KEY INSIGHT
Your MVP needs to prove that users want the outcome your AI delivers, not that you can build AI. Many operators confuse "MVP" with "minimum interesting demo." Ship something users will actually pay for, even if it's ugly.
MVP architecture for local AI products follows a three-layer stack:
1. **Interface layer** (web app, WhatsApp bot, USSD menu): Minimal viable UX
2. **Inference layer** (local model or API): Enough capability for core use case
3. **Data layer** (user data, interactions, feedback): Capture everything
The temptation is to build a beautiful interface with weak AI inside. Don't. Users forgive ugly interfaces when the AI works.

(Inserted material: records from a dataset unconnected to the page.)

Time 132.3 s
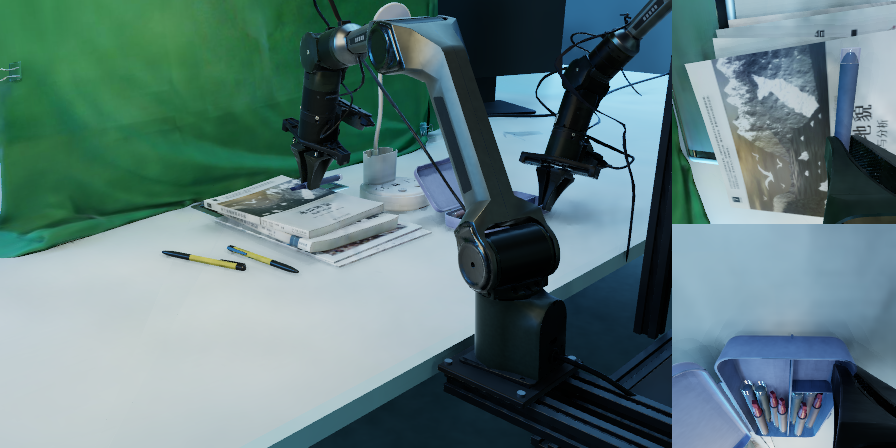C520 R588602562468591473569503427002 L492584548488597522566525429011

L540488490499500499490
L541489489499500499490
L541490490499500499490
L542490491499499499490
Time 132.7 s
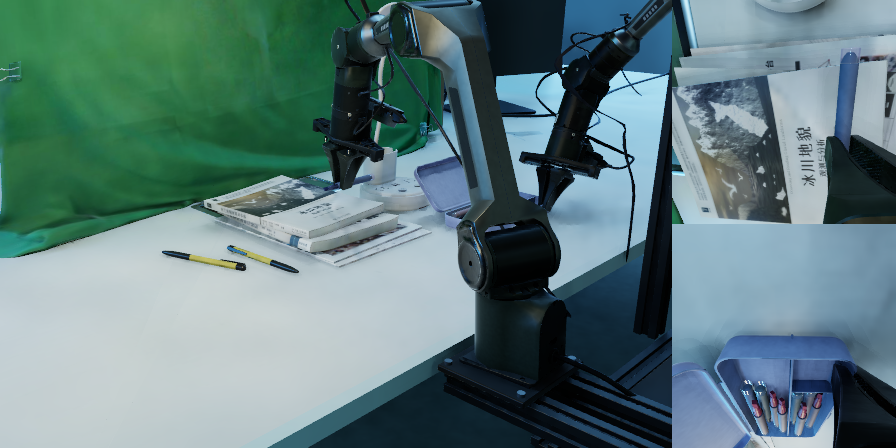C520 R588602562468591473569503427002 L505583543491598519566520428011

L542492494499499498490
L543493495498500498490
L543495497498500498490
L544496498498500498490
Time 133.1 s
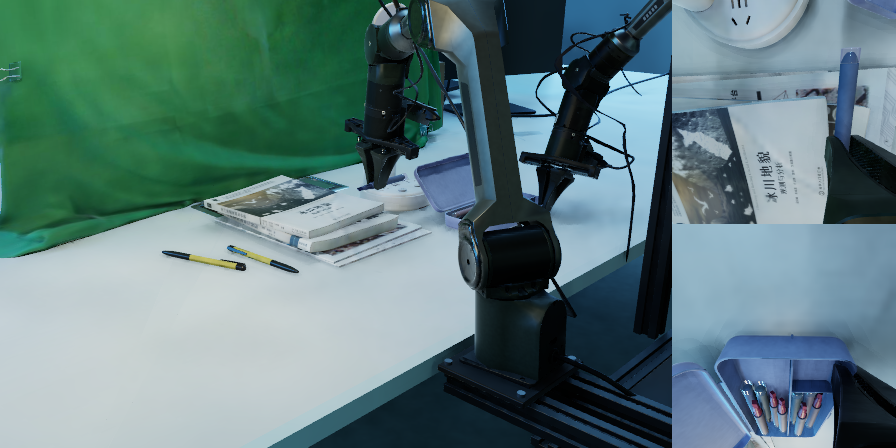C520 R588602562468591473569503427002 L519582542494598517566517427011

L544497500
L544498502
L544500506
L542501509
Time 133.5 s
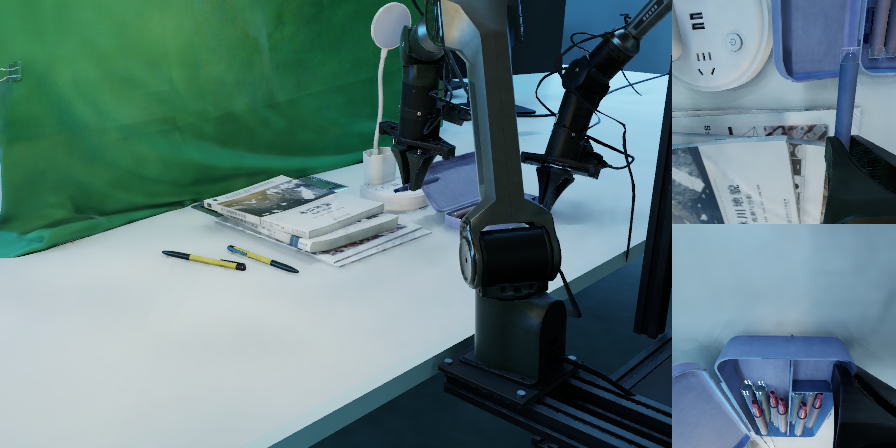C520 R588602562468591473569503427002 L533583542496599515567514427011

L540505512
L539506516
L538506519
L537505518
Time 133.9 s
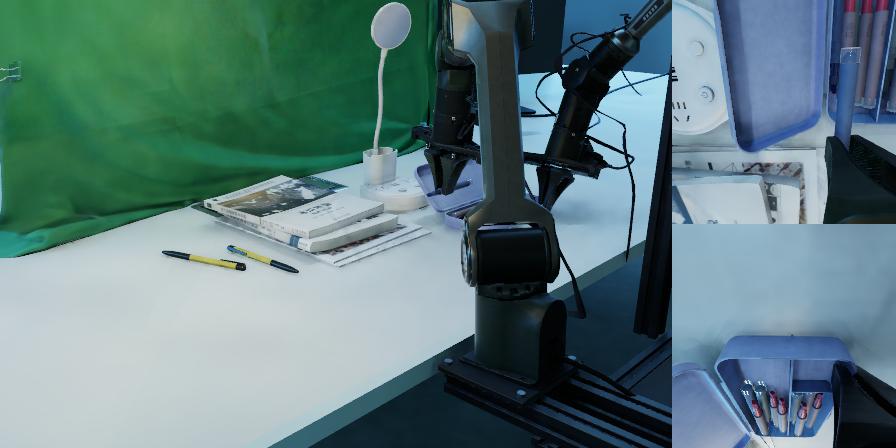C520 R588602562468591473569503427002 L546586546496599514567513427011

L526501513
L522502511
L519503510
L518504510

They don't forgive beautiful interfaces that produce wrong outputs.
```python
# MVP architecture: Local model serving with basic web interface
# This is a minimal but functional structure
"""
MVP Stack:
- Backend: FastAPI (lightweight Python web framework)
- Model: Llama-based model via Ollama or llama.cpp
- Interface: Basic HTML/JS or Telegram bot
- Data: SQLite for MVP (upgrade to Postgres when you have traction)
"""
# mvp/app.py - Core MVP structure
from fastapi import FastAPI, HTTPException
from pydantic import BaseModel
from typing import Optional
import sqlite3
import ollama
app = FastAPI()
class UserRequest(BaseModel):
user_id: str
query: str
context: Optional[str] = ""
class UserResponse(BaseModel):
response: str
tokens_used: int
latency_ms: int
def init_db():
"""Initialize SQLite database for MVP data capture"""
conn = sqlite3.connect('mvp_data.db')
c = conn.cursor()
c.execute('''
CREATE TABLE IF NOT EXISTS interactions (
id INTEGER PRIMARY KEY AUTOINCREMENT,
user_id TEXT,
query TEXT,
response TEXT,
tokens_used INTEGER,
latency_ms INTEGER,
created_at TIMESTAMP DEFAULT CURRENT_TIMESTAMP
)
''')
conn.commit()
return conn
db_conn = init_db()
@app.post("/api/query", response_model=UserResponse)
async def process_query(request: UserRequest):
"""Core MVP endpoint: receive query, return AI response"""
import time
start = time.time()
try:
# Call local model
full_prompt = f"Context: {request.context}\n\nQuery: {request.query}"
response = ollama.generate(
model='llama3.2:3b', # Small model for MVP speed
prompt=full_prompt,
options={'num_predict': 512} # Limit output tokens
)
latency = int((time.time() - start) * 1000)
# Log interaction
c = db_conn.cursor()
c.execute('''
INSERT INTO interactions
(user_id, query, response, tokens_used, latency_ms)
VALUES (?, ?, ?, ?, ?)
''', (request.user_id, request.query, response['response'],
response['eval_count'], latency))
db_conn.commit()
return UserResponse(
response=response['response'],
tokens_used=response['eval_count'],
latency_ms=latency
)
except Exception as e:
raise HTTPException(status_code=500, detail=str(e))
# Run with: uvicorn mvp.app:app --host 0.0.0.0 --port 8000
```
The MVP should answer three questions within 4-6 weeks of launch:
1. Do users actually have this problem? (Engagement data)
2. Does our solution address it? (Outcome metrics)
3. Will they pay? (Conversion to paid tier)
If you can't answer these questions by week six, the MVP isn't minimal enough—you're building features before validating.